In the Backward Fixed setup, we can verify the strong dependency of the decoder, relying on the high-level representation of features created by the encoder. Although we do not change the information of the target labels by reversing them, the fixed encoder from the Forward setup learned distinct, high-level features, which are based on past context. We observe this by a decline of the WERs in both datasets. Even though, the utilized BLSTMPs in the encoder network receive the complete feature sequence in the input space, they generate high-level features based on past label context, since they do not have access to future labels. As a result, the R2L model applying a fixed encoder from the Forward setup is worse compared to the trainable encoder in the R2L model.

In the Dual Decoder setup, we follow the idea of [19] to apply the R2L model as a regularizer of the L2R network. Interestingly, the R2L decoder is not able to effectively support the L2R decoder. We recognize only a slight improvement of the WER, which is not consistent in both datasets. Therefore, a simple weighting of the loss during training is not sufficient to enhance the L2R decoder. One reason might be that the L2R decoder receives only implicit information from the R2L decoder by weighting the losses, which is considered not valuable for the optimization of the L2R decoder.

To induce valuable information, we add our proposed regularization terms in the last Dual Decoder Reg setup. The overall network is forced to minimize the added regularization terms explicitly. The L2R decoder can directly utilize information of the R2L decoder to improve its predictions. We receive the overall best WER for the last setup. For the TEDLIUMv2 dataset, we recognize an average relative improvement of 7.2% for the char and 4.4% for the BPE units. For the LibriSpeech dataset, we are able to receive an average relative improvement of 4.9% for the char and 5.1% for the BPE units.

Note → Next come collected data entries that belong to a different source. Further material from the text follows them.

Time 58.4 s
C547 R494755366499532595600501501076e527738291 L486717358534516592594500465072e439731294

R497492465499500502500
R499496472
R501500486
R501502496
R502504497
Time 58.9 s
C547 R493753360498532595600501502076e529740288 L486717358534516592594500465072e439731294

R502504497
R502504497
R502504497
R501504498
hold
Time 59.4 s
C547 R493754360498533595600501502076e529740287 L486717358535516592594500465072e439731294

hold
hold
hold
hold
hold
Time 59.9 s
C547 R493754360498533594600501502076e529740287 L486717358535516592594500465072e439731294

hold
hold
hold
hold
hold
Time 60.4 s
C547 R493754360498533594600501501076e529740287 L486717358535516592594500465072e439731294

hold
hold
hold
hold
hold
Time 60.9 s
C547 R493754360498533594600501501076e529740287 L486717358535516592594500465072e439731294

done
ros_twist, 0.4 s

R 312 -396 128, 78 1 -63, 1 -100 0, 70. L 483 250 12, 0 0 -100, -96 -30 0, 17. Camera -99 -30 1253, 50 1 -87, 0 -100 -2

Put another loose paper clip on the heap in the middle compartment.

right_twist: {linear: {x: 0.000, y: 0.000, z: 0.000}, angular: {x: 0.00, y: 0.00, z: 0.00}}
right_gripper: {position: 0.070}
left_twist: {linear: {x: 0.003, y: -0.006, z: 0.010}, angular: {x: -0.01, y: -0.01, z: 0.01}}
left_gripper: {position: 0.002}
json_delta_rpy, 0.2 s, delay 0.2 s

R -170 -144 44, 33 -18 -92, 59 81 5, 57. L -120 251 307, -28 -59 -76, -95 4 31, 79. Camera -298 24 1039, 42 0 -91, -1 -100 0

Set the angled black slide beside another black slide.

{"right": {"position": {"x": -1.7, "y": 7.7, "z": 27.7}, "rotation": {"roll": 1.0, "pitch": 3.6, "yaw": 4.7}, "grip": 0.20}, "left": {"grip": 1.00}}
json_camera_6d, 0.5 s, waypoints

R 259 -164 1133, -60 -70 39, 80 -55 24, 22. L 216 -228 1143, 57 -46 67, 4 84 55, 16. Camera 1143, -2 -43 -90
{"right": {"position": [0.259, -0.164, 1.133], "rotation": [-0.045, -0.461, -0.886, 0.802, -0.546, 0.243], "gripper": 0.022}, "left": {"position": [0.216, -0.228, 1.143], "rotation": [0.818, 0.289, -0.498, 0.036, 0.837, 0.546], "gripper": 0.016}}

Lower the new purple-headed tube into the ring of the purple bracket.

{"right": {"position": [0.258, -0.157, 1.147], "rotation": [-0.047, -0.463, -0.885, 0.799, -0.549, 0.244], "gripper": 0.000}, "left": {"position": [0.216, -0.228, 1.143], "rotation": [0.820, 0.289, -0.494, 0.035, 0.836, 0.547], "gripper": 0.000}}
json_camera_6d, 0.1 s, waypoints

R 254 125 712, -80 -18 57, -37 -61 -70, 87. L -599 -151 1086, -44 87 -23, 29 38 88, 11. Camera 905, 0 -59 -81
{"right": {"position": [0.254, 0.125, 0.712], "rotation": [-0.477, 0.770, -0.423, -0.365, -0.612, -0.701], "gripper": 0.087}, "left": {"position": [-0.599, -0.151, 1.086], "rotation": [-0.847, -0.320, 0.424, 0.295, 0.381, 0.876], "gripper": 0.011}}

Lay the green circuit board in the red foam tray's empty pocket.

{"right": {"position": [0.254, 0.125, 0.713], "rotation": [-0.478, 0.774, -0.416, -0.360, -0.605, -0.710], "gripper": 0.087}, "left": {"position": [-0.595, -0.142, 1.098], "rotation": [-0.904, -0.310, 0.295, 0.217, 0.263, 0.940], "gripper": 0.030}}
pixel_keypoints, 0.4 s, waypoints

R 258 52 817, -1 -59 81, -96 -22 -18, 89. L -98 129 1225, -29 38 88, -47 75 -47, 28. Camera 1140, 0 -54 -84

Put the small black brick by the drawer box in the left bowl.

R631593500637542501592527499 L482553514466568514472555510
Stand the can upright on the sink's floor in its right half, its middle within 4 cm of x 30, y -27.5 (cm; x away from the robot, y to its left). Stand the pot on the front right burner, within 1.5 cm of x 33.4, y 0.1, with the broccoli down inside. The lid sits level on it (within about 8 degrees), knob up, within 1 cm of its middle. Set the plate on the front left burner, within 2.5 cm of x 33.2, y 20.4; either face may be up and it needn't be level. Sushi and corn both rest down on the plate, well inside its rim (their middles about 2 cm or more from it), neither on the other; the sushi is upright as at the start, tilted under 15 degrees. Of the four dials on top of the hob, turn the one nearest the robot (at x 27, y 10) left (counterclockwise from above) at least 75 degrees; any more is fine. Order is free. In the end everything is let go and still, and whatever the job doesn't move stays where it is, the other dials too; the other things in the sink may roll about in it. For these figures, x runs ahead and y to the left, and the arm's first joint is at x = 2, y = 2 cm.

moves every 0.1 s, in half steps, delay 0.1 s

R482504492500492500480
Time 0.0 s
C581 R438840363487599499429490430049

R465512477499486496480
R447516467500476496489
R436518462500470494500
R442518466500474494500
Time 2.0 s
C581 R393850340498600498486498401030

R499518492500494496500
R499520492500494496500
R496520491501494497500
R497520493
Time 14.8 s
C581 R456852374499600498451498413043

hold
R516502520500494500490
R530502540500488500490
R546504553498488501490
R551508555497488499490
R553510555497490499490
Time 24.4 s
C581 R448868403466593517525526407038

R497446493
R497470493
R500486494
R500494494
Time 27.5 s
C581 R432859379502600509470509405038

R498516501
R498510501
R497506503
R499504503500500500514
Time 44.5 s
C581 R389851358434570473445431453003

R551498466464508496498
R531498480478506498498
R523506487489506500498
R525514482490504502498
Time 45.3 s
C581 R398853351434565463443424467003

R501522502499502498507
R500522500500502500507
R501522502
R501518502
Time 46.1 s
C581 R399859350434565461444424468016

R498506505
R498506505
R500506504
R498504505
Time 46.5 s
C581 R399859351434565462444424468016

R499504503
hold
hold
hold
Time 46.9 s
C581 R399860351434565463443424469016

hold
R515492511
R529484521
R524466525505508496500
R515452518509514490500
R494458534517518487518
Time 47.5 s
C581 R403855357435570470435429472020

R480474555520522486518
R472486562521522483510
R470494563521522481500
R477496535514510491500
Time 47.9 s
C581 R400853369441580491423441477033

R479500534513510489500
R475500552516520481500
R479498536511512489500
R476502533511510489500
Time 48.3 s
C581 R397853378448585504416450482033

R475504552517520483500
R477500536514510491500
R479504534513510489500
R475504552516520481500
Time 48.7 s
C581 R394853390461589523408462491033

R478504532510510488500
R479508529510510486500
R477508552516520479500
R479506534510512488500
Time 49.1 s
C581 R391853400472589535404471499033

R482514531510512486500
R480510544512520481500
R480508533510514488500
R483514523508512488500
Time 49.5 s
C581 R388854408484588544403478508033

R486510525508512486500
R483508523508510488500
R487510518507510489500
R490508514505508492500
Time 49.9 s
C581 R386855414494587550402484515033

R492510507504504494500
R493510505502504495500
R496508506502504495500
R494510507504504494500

In our experiments, we do not observe a clear advantage of either utilizing chars or BPE units as target values, since the performance on the evaluation sets is not consistent.

4 Conclusion

Our work presents a novel way to integrate a second decoder for attention models during the training phase. The proposed regularization terms support the standard L2R model to utilize future context information from the R2L decoder, which is usually not available during optimization. We solved the issue of regularizing unequal sequence lengths, which arise applying BPE units as target values, by adding a soft version of the DTW algorithm. Our method outperforms conventional attention models independent of the dataset size. Our regularization technique is simple to integrate into a conventional training scheme, does not change the overall complexity of the standard model, and only adds optimization time.

For future work, we want to investigate if this regularization can also be applied to transformer-based models and how it influences the final performance.